For example 'mov rax, [rsp+0x90]' would get 0x10 (decimal: 16) added to it so that it still accesses the same stack slot once the pushes are executed. The fixed instruction would be: 'mov rax, [rsp+0xA0]'.

If an instruction accesses past the local stack allocation, it will be adjusted by 16 so it will skip over the pushes that are done on the stack. Sometimes the stack pointer is moved into different registers and accessed through a different register, in which case that register is monitored and adjusted in the same way that is done for the stack pointer.

Another case is catch handlers for exceptions, as in rdx they get the address of the EstablisherFrame (equal to the value of our frame pointer register at the time of the exception). The catch handlers will access the exception function's stack through rdx and hence rdx must also be tracked and adjusted.

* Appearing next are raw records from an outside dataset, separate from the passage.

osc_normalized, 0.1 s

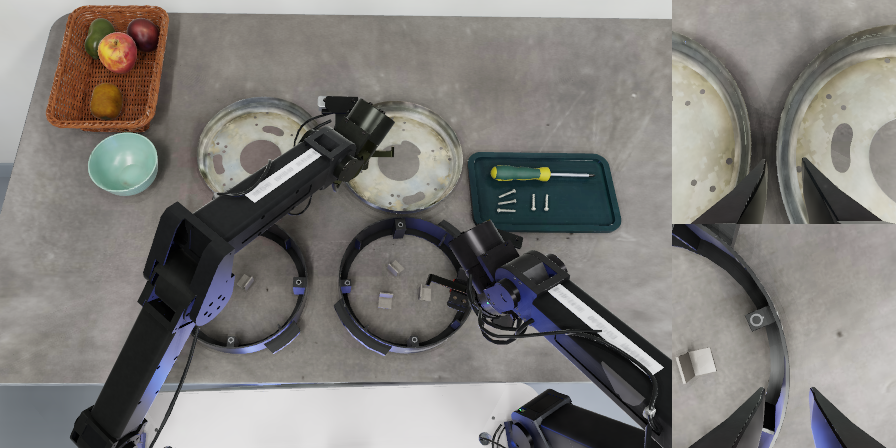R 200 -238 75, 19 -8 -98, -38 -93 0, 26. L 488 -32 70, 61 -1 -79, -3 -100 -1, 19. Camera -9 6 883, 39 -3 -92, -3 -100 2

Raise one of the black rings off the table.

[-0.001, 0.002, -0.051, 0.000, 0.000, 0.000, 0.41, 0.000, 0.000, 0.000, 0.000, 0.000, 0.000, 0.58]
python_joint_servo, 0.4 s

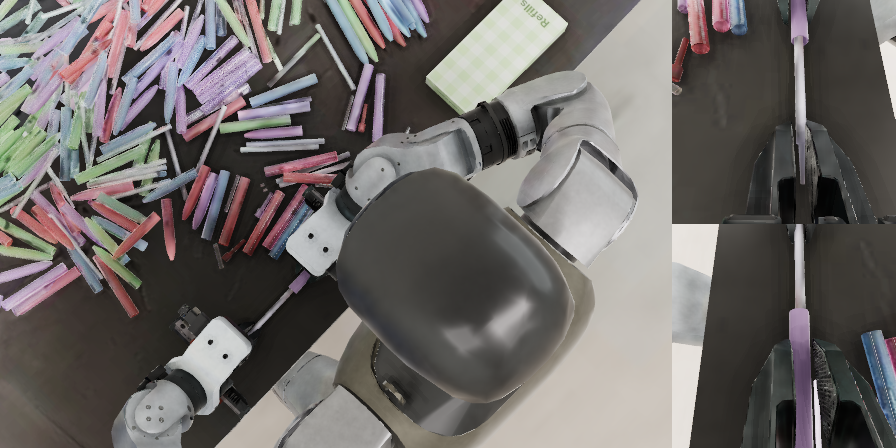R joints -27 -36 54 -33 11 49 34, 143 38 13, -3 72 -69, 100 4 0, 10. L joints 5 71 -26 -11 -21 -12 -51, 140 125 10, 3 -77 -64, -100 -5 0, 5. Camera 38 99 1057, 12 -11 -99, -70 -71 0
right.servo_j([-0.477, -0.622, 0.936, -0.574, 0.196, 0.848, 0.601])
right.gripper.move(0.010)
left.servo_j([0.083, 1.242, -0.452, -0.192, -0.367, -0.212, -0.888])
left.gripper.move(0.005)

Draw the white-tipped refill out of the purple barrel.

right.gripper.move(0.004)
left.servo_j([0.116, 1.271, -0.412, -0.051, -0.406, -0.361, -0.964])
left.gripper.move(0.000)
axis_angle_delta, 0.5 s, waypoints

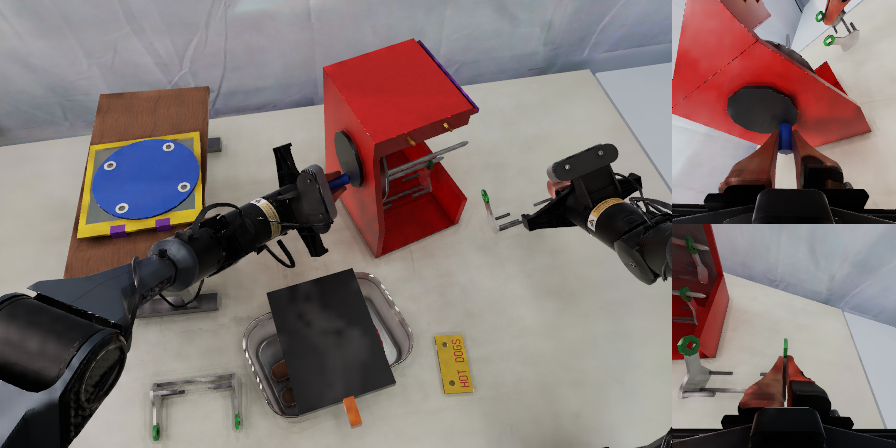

Below is the diagram of the stack layout after it has been fixed with the stack reference adjustments.

Figure 5. Fixed stack layout after frame pointer insertion.

Exceptions support requires a symbol file to be provided to the obfuscator as it requires having as much information on the binary's symbols as possible.

2.3.2. Exception info parsing

The rewriter parses the unwind info of a binary to find exception handler information. Any RVAs found are also tracked. The supported exception handler information types are:

SEH/C_SCOPE_TABLE (C style exceptions).
C++ exceptions of FuncInfo3 and FuncInfo4 types.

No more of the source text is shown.